La réaction cinglante de Sikorski
Le ministre des Affaires étrangères Radosław Sikorski, l'un des responsables visés par les accusations, a réagi avec force sur la plateforme de médias sociaux X. Il a évoqué son précédent procès civil contre le chef du PiS, Jarosław Kaczyński, qui avait été condamné à s'excuser d'avoir accusé Sikorski de trahison diplomatique. Sikorski a proposé que Kaczyński verse plutôt 50 000 złotys aux forces armées ukrainiennes, ce que Kaczyński a fait en janvier 2023.
Maintenant, la confirmation du Parquet national : il n'y a pas eu de trahison diplomatique, ni d'intention d'en commettre.
Sikorski est allé plus loin, déclarant qu'aucun des « menteurs de Smolensk » ne s'excuserait.

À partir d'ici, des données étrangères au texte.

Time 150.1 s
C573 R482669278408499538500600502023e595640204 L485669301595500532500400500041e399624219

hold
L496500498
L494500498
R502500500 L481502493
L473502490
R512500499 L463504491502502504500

Il les a accusés d'avoir trompé des millions de personnes, divisé des familles et attisé la haine au sein de la nation, ajoutant qu'ils « brûleraient en enfer pour cela » mais avaient obtenu pouvoir, argent et satisfaction en retour.

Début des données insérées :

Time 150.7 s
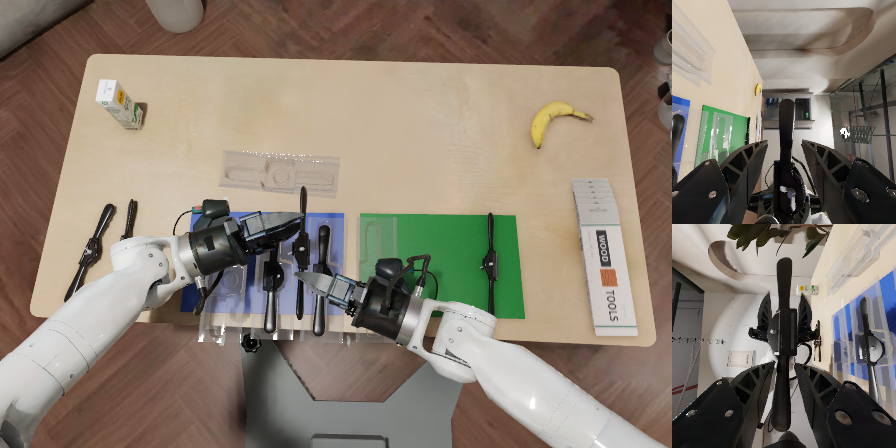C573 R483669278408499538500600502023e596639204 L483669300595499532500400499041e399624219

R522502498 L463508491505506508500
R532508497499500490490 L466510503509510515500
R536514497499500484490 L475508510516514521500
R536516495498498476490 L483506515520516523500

L'enquête principale se poursuit
Bien que l'affaire de trahison diplomatique soit désormais close, l'enquête principale sur le crash lui-même reste active. Nowak a déclaré que cette enquête, ouverte en 2010, « se dirige sans aucun doute vers sa conclusion ». Un avis complémentaire d'une équipe internationale d'experts a récemment été traduit et partagé avec les parties, les victimes et leurs représentants légaux. Nowak a refusé de divulguer les conclusions mais a indiqué qu'une mise à jour publique serait faite dans quelques semaines. Les victimes auront la possibilité de contester l'avis et de soumettre des demandes de preuves supplémentaires.
La catastrophe de 2010
Le 10 avril 2010, un Tupolev Tu-154M transportant 96 personnes s'est écrasé près de Smolensk, en Russie. Tous les occupants ont été tués, dont le président Lech Kaczyński, son épouse Maria, et une délégation de responsables polonais et de familles de victimes du massacre de Katyń qui se rendaient à la commémoration de l'atrocité soviétique de 1940.
- Un Tu-154M s'écrase près de Smolensk, tuant 96 personnes dont le président Lech Kaczyński.

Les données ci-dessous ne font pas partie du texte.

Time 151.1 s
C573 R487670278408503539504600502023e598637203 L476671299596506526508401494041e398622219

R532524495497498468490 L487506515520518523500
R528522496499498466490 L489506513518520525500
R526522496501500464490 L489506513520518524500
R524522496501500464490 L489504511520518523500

- Une enquête à multiples volets sur une présumée trahison diplomatique est officiellement ouverte.
- Jarosław Kaczyński verse 50 000 złotys aux forces armées ukrainiennes, réglant le procès civil avec Radosław Sikorski.
- Deux décisions de classement partiel sont rendues, clôturant certains volets de l'enquête.
- Le parquet clôt les cinq volets restants, mettant fin à l'ensemble de la procédure pour trahison diplomatique.
- Le Parquet national annonce la clôture lors d'une conférence de presse.